Atsou et Etsé : deux « vrais » jumeaux pour une musique africaine déconcertante
Atsou et Etsé ont une quarantaine d’années. On les appelle « les Venaviwo », ce qui signifie
justement « les jumeaux » en langue Mina.
Ils sont nés et vivent près de Kpalimé, à une centaine de kilomètres au nord de Lomé, la
capitale du Togo. Leur village, Agou-Nyogbo, est installé dans un paysage luxuriant, au pied
du pic Agou : végétation foisonnante, cascades : on est très loin des clichés de l’Afrique aride.
Depuis toujours, ils vivent et travaillent ensemble. Dans toute la région, ils sont respectés en
tant que maçons compétents : malgré leur petite taille, ils manifestent autant de force que de
résistance. C’est impressionnant de les voir porter sans fatigue des charges de béton plus
lourdes qu’eux… Ils ont été les maîtres d’œuvre des chantiers réalisés ces dernières années
dans l’enceinte de l’Hôpital Bethesda lors de camps internationaux de jeunes (construction
d’une déchetterie et d’un poulailler industriel).
Ce qui les caractérise et les rend célèbres, c’est le chant et la musique. Ils chantent sans cesse
ensemble, à deux voix ; Atsou et Etsé ont donc un entraînement faramineux pour accorder
leurs timbres et leurs rythmes. Quand ils ne chantent pas sur les chantiers ou pour des amis
lors de fêtes, ils chantent encore au culte le dimanche en duo ou dans la chorale dont ils sont
des piliers. Pour interpréter des chants traditionnels, pour créer des improvisations vocales ou
pour battre le tam-tam, ils manifestent une maîtrise tout-à-fait extraordinaire.

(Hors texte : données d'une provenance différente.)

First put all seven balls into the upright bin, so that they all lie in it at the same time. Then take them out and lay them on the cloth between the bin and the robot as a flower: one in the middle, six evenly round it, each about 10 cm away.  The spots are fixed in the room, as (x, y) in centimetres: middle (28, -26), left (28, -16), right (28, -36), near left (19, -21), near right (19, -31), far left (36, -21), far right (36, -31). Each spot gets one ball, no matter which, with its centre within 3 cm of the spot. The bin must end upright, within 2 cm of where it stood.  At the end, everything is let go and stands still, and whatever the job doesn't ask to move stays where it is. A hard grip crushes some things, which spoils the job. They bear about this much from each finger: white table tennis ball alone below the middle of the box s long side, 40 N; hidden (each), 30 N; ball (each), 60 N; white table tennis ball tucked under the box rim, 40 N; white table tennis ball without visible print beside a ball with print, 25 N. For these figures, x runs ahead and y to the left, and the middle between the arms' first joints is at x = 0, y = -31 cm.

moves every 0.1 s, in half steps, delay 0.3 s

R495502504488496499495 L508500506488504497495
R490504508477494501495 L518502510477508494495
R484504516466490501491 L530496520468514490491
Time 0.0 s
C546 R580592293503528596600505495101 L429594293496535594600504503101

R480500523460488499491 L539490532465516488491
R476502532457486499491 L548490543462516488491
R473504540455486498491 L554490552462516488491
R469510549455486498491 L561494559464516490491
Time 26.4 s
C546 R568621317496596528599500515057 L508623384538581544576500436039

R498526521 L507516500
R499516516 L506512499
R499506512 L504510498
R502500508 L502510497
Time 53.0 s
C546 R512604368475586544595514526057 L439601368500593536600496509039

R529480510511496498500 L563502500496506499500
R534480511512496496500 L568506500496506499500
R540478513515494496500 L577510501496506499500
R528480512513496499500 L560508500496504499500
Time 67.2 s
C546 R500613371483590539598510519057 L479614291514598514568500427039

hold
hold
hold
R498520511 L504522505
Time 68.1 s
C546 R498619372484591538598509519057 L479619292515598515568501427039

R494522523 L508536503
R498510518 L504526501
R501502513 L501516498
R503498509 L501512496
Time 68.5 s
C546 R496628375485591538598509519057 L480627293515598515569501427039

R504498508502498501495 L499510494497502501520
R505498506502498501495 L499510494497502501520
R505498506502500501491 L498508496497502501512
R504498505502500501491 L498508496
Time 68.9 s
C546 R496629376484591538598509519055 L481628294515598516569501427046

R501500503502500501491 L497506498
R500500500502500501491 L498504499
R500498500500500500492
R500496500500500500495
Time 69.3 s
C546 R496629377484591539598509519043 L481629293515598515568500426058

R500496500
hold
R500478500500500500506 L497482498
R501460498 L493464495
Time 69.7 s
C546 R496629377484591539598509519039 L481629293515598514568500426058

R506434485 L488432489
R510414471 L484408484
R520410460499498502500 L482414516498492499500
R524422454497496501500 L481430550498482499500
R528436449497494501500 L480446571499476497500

La première fois qu’on les entend, on est surpris parce que ça ne ressemble pas du tout à
l’idée qu’on se fait en général de la musique africaine. Rien d’exubérant ; la répétition
presque austère de motifs mélodiques obsédants, entrecoupés de silences déroutants… Et
pourtant il y a dans ce chant une jubilation, qui est celle de la louange.
A certains moments, même si l’on ne comprend rien au sens des paroles, on est saisi par les
sensations semblables à celles que peut dégager le chant traditionnel sarde par exemple, ou
tibétain, ou bulgare… L’impression d’un chant authentique qui vient de très loin et qui
résonne profondément. Cette musique touche une fibre de commune humanité : comme si
Atsou et Etsé parlaient directement à nos cœurs.
Souvent, on entend à leur sujet : «Ce sont vraiment des frères ! ». Cette remarque ne désigne
pas seulement leur proximité de jumeaux, mais leur proximité avec nous, une manière de
dire : « on les sent frères avec nous ! », parce que c’est ainsi que la musique franchit les
préjugés et toutes les frontières.
Ils ont enregistré un disque au Togo qui est totalement épuisé. On peut les entendre sur le
DVD « Le Togo nous portera » réalisé par des jeunes de la Riviera à l’occasion d’un camp-
chantier en 2011.
Ils n’ont jamais voyagé et leur tournée en Suisse cet automne est pour eux une expérience
complètement nouvelle qu’ils envisagent sereinement.